JEAN DELUMEAU >Mais pourquoi pas? Bon, j’ai 93 ans… Il y a peu de chances que je voie cela! Ma principale crainte aujourd’hui n’est pas tant la disparition du catholicisme que sa transformation en secte, coupée des attentes du monde contemporain, fonctionnant en vase clos, parlant un langage compris des seuls initiés, pratiquant des rites inintelligibles. Je suis bien obligé de constater que beaucoup des fidèles les plus engagés sont morts ou bien ont quitté l’Église sur la pointe des pieds… Le défi pour le christianisme, au moins en Europe occidentale, est de s’assumer comme minoritaire et populaire à la fois et d’en tirer toutes les conséquences.

PLACE PUBLIQUE >C’est ce que vous écriviez déjà dans Le christianisme va-t-il mourir?
JEAN DELUMEAU >Oui, je disais alors que l’Église avait progressivement abandonné la plupart de ses positions de force, que le christianisme se trouvait ramené par les contraintes de l’histoire dans la voie difficile qu’il n’aurait jamais dû quitter. J’écrivais cela il y a près de quarante ans. Remarquez, c’est aussi ce qu’affirmaient les Évangiles, il y a encore un peu plus longtemps, en parlant du sel de la terre, du levain dans la pâte…

PLACE PUBLIQUE >Sans doute ne portez-vous pas le même jugement sur François que sur Paul VI?
JEAN DELUMEAU >Ni même que sur Jean-Paul II. Je ne suis pas de ceux qui portent ce dernier aux nues. Quand je vois comment à Recife, au Brésil, il a mis à la place de Dom Helder Camara un évêque réactionnaire qui a d’ailleurs totalement échoué dans sa mission…

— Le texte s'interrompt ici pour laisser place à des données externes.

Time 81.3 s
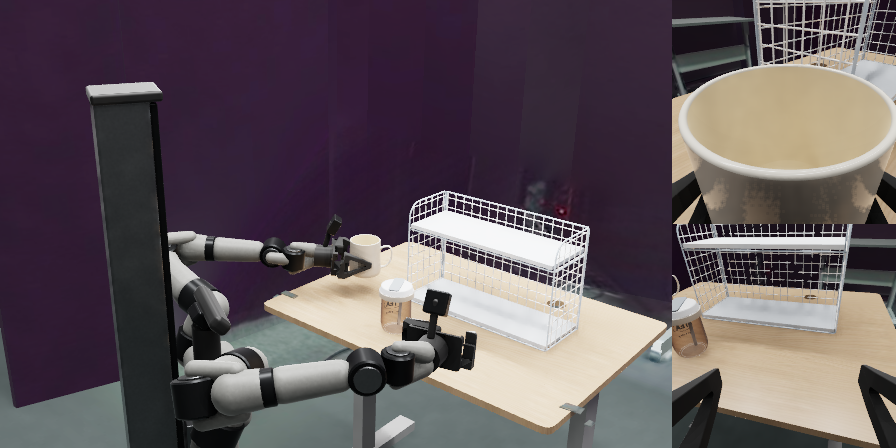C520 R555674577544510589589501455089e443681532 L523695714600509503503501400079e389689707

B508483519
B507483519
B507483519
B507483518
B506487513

PLACE PUBLIQUE >Et François?
JEAN DELUMEAU >Je forme des vœux pour qu’il réussisse. Et j’ai trouvé remarquable la radicalité de son encyclique Laudato si sur les questions écologiques. Mais il n’est plus tout jeune. Autour de lui, beaucoup attendent avec impatience qu’il disparaisse. Et puis il a tout de même le passé d’un archevêque argentin…

PLACE PUBLIQUE >Vous disiez tout à l’heure que le catholicisme tel qu’il s’est transformé à la Renaissance était désormais entré en phase terminale. La fin d’un monde ou la fin du monde?
JEAN DELUMEAU >Honnêtement, je ne sais pas. Au risque de décevoir, je me garde de tout pronostic. Ça me travaille, mais je ne sais pas… L’avenir sera peut-être bien différent de ce que je souhaite.

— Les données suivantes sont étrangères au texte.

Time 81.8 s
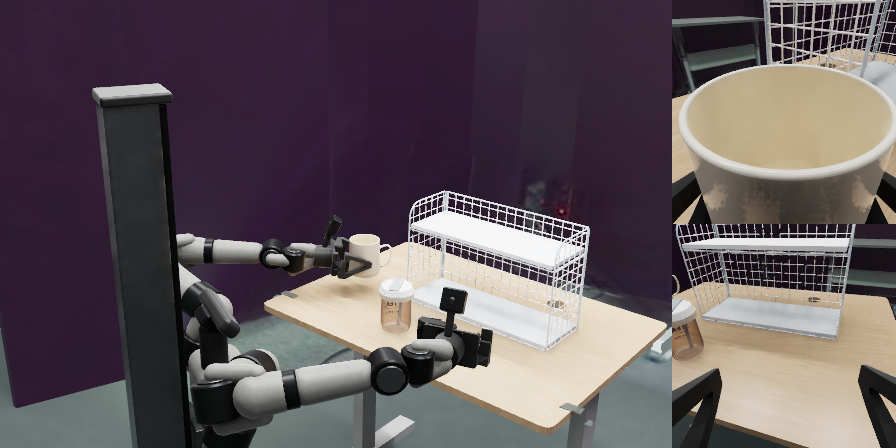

PLACE PUBLIQUE >Le christianisme aurait accompli sa mission historique. Serait venue pour lui l’heure de s’effacer de la vie des hommes?
JEAN DELUMEAU >Non, je ne crois pas du tout que la mission historique du christianisme soit accomplie. Il offre, à mes yeux, le message religieux le plus riche qu’ait connu l’humanité. Elle reste d’une brûlante actualité, cette bonne nouvelle d’un Père qui nous aime, nous appelle au pardon mutuel et nous ouvre les portes du royaume des cieux. En quoi et pourquoi une telle espérance serait-elle passée de mode?

PLACE PUBLIQUE >Alors?
JEAN DELUMEAU >Moi, je n’ai pas quitté la maison. Je ne lis pas dans le marc de café, mais je fais confiance à Dieu. J’espère un nouveau bond en avant. Mais où? Mais quand?